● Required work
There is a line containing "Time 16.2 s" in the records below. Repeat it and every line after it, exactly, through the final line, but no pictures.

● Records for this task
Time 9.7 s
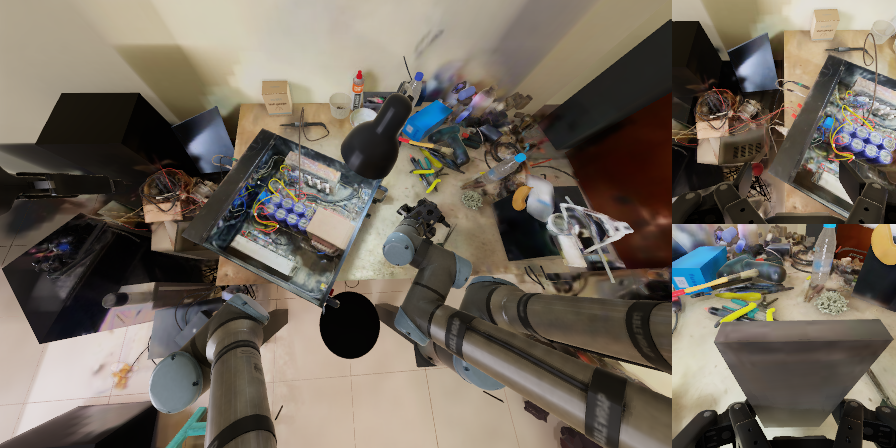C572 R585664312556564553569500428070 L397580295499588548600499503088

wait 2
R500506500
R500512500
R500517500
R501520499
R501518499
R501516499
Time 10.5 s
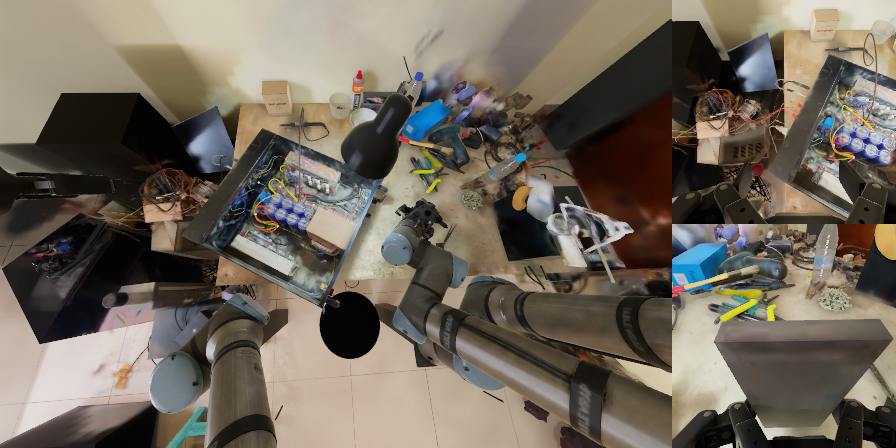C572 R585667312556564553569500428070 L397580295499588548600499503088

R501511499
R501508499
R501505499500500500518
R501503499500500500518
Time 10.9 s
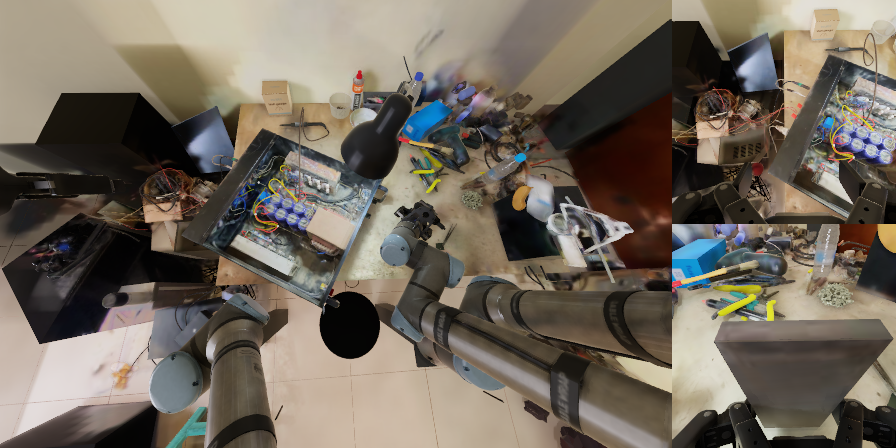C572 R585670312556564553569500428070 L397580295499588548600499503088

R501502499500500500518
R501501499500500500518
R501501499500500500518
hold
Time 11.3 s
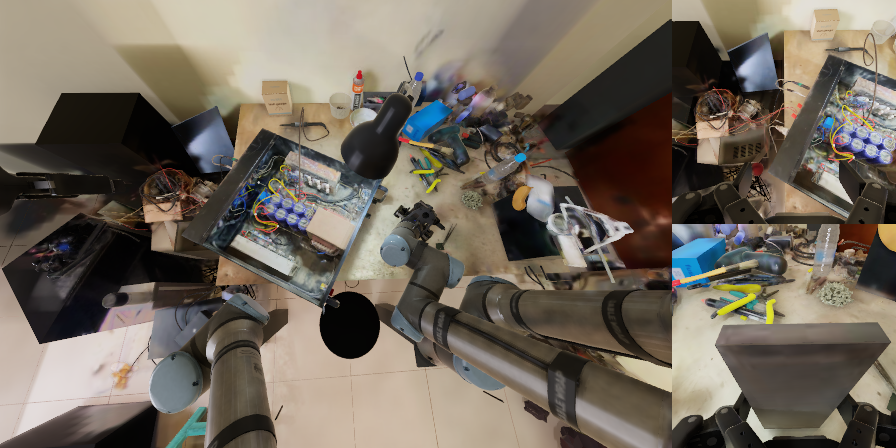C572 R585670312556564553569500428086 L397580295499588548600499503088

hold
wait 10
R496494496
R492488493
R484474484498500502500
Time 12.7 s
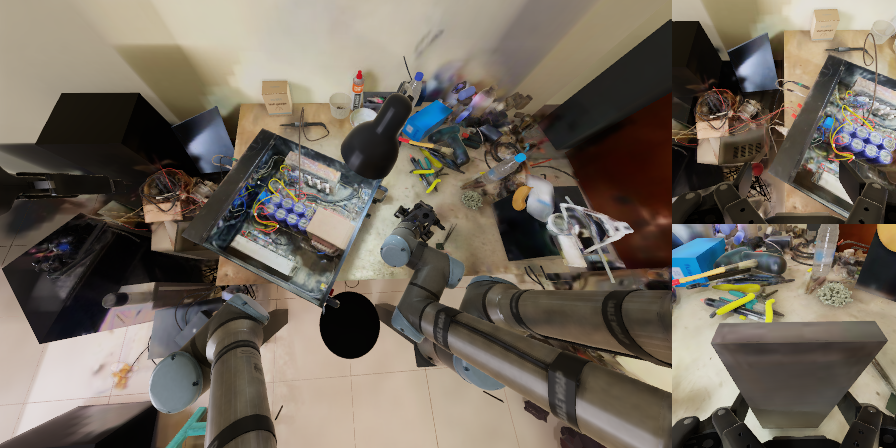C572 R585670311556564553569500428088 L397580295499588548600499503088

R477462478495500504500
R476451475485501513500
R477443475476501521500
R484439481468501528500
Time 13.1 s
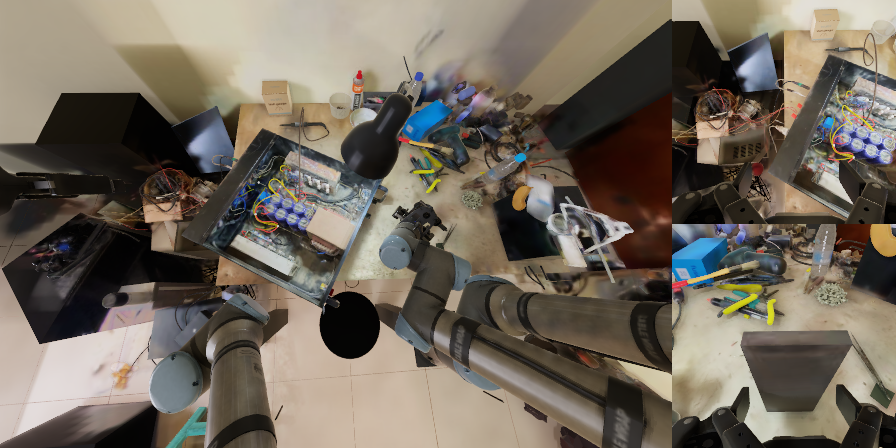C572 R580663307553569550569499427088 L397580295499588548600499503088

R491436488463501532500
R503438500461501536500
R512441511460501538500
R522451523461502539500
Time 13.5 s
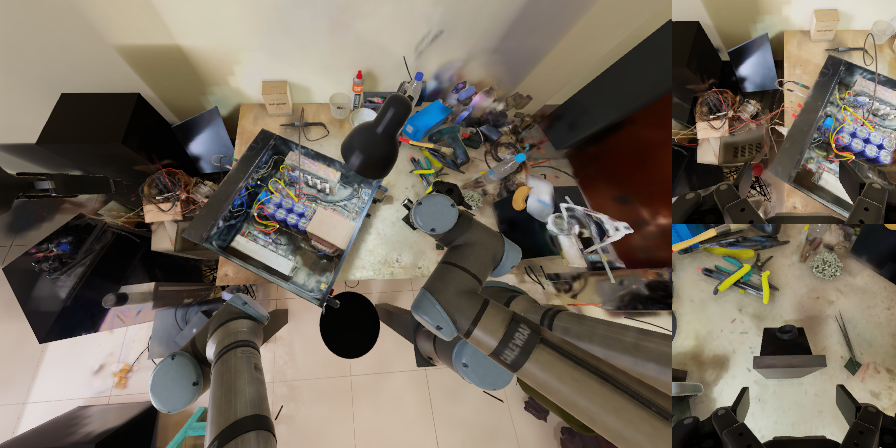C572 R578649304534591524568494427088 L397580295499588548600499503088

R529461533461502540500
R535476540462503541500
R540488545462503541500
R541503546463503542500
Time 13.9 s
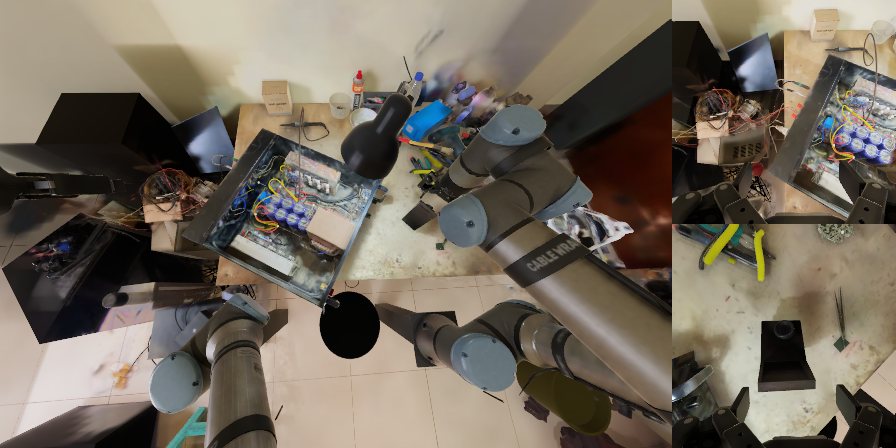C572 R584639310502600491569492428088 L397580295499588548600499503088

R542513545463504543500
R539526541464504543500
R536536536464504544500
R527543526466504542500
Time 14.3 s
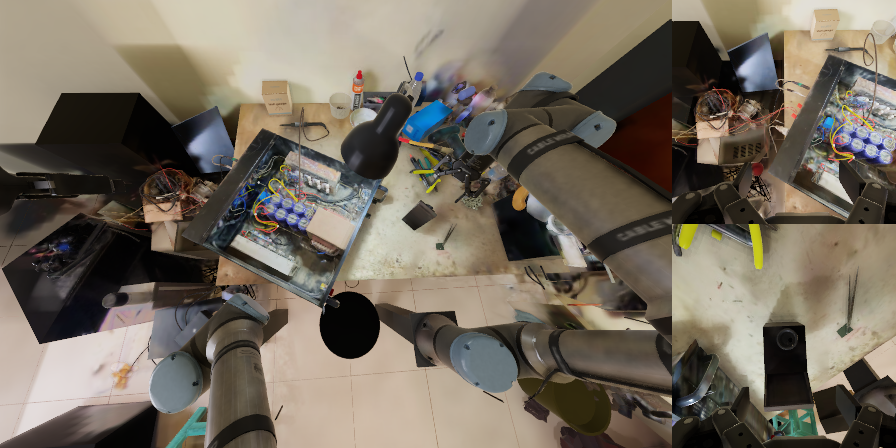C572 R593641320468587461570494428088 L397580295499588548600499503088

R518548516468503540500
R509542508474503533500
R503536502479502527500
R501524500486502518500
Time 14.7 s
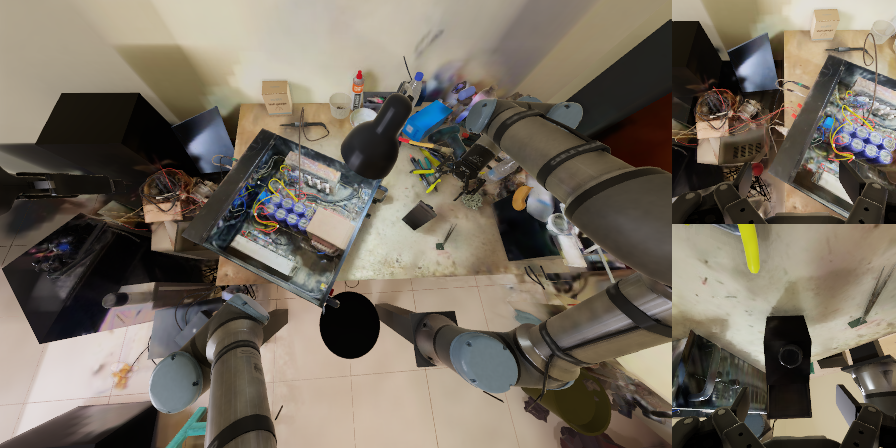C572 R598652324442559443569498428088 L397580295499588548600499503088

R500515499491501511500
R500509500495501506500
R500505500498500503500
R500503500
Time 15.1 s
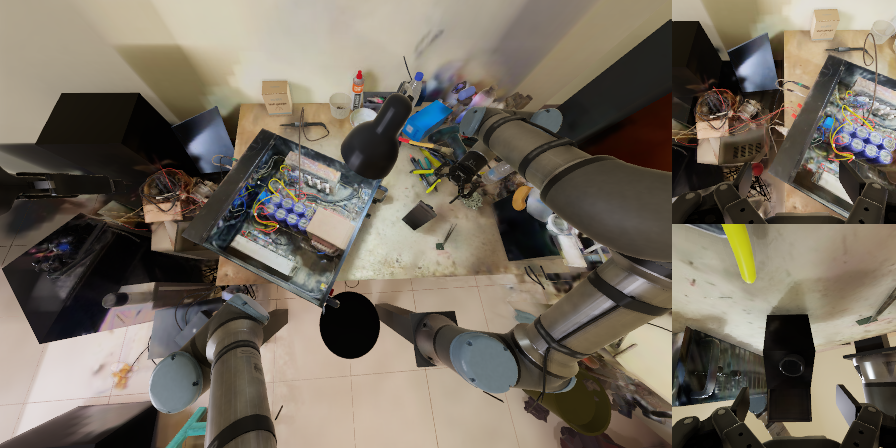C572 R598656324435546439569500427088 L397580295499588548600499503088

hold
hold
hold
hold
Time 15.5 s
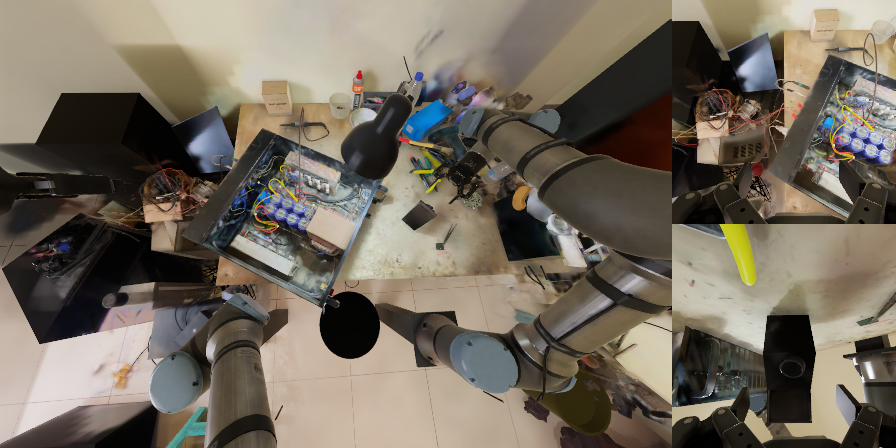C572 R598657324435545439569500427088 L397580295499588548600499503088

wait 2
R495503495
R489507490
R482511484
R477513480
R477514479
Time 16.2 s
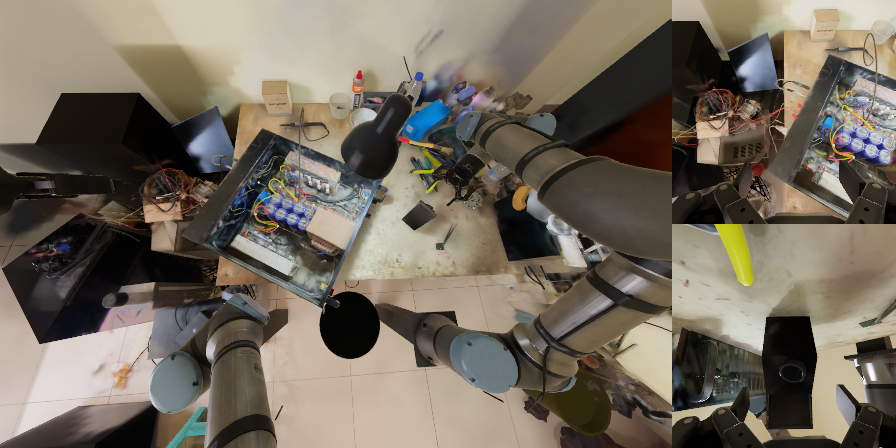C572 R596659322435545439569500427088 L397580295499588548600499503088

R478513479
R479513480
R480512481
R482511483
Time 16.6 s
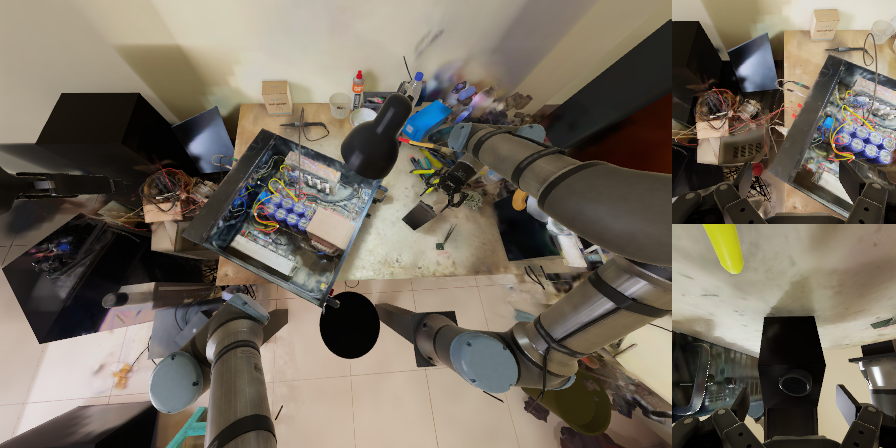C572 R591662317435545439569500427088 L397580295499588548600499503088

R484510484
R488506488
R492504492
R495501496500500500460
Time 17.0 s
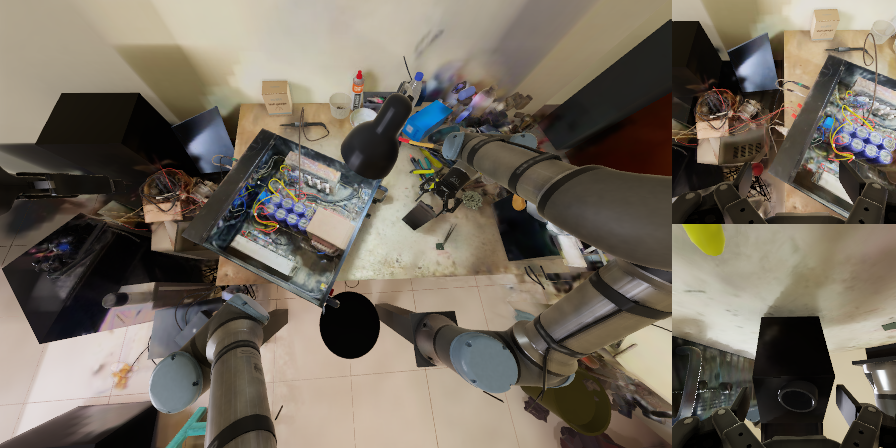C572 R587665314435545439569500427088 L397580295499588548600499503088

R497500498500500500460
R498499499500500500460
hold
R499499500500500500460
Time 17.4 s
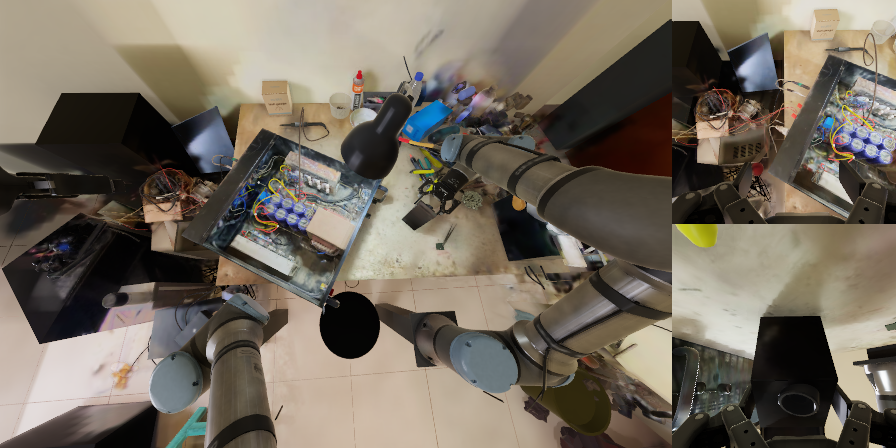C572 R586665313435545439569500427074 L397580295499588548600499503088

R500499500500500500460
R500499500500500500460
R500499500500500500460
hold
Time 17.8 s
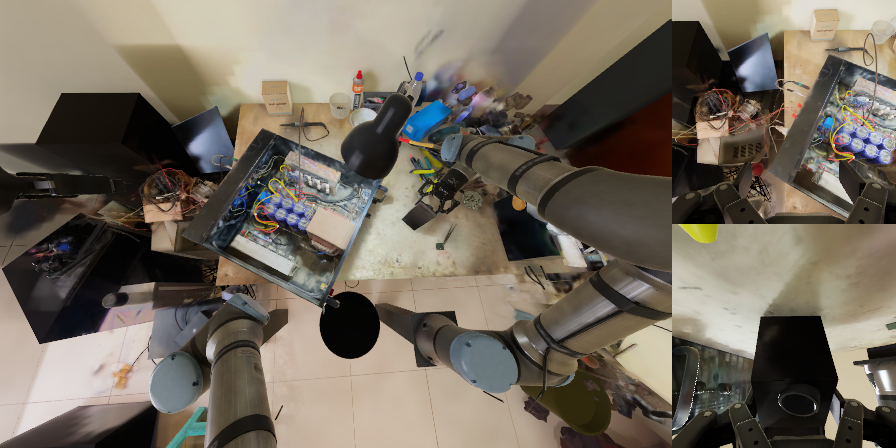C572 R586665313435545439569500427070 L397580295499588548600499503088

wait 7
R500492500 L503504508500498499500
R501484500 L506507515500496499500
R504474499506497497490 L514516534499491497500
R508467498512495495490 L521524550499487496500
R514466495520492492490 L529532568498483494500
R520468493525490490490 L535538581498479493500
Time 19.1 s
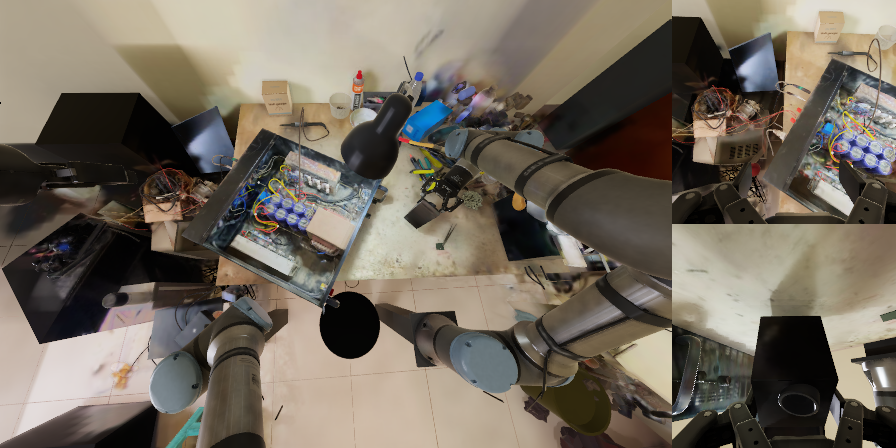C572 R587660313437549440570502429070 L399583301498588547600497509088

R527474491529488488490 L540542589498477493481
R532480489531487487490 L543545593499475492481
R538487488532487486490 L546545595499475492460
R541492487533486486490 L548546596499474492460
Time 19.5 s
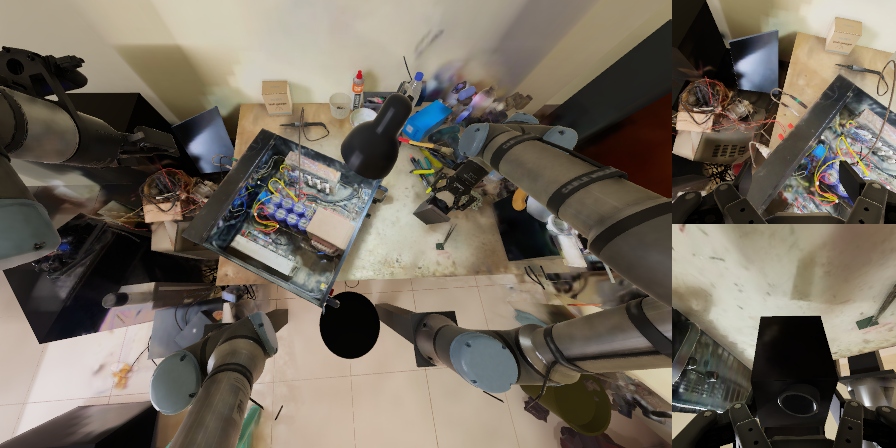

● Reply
Time 16.2 s
C572 R596659322435545439569500427088 L397580295499588548600499503088

R478513479
R479513480
R480512481
R482511483
Time 16.6 s
C572 R591662317435545439569500427088 L397580295499588548600499503088

R484510484
R488506488
R492504492
R495501496500500500460
Time 17.0 s
C572 R587665314435545439569500427088 L397580295499588548600499503088

R497500498500500500460
R498499499500500500460
hold
R499499500500500500460
Time 17.4 s
C572 R586665313435545439569500427074 L397580295499588548600499503088

R500499500500500500460
R500499500500500500460
R500499500500500500460
hold
Time 17.8 s
C572 R586665313435545439569500427070 L397580295499588548600499503088

wait 7
R500492500 L503504508500498499500
R501484500 L506507515500496499500
R504474499506497497490 L514516534499491497500
R508467498512495495490 L521524550499487496500
R514466495520492492490 L529532568498483494500
R520468493525490490490 L535538581498479493500
Time 19.1 s
C572 R587660313437549440570502429070 L399583301498588547600497509088

R527474491529488488490 L540542589498477493481
R532480489531487487490 L543545593499475492481
R538487488532487486490 L546545595499475492460
R541492487533486486490 L548546596499474492460
Time 19.5 s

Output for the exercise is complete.